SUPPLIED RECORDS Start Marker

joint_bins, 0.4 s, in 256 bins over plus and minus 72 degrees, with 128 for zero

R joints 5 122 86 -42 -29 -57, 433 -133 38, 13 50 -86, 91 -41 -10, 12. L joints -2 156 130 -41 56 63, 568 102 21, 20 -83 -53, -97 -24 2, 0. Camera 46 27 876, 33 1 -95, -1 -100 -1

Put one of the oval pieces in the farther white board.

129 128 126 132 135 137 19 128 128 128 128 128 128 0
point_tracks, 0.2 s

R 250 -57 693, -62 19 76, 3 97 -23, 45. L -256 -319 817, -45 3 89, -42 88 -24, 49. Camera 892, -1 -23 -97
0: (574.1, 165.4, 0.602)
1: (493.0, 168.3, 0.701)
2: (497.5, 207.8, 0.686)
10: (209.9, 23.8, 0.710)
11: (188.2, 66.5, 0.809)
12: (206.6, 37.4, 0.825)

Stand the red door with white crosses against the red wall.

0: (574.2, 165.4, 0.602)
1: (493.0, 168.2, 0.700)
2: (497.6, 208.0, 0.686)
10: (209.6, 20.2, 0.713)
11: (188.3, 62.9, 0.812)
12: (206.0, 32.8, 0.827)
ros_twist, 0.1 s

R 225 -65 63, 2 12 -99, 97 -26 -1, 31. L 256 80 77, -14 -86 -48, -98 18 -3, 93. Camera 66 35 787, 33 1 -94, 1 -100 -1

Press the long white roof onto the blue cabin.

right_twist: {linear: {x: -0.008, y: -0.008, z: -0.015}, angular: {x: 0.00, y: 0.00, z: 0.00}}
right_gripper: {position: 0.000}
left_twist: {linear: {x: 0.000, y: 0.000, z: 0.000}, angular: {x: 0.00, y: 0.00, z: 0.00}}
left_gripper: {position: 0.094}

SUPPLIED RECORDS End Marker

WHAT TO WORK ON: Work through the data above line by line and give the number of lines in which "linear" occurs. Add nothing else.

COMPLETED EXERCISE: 2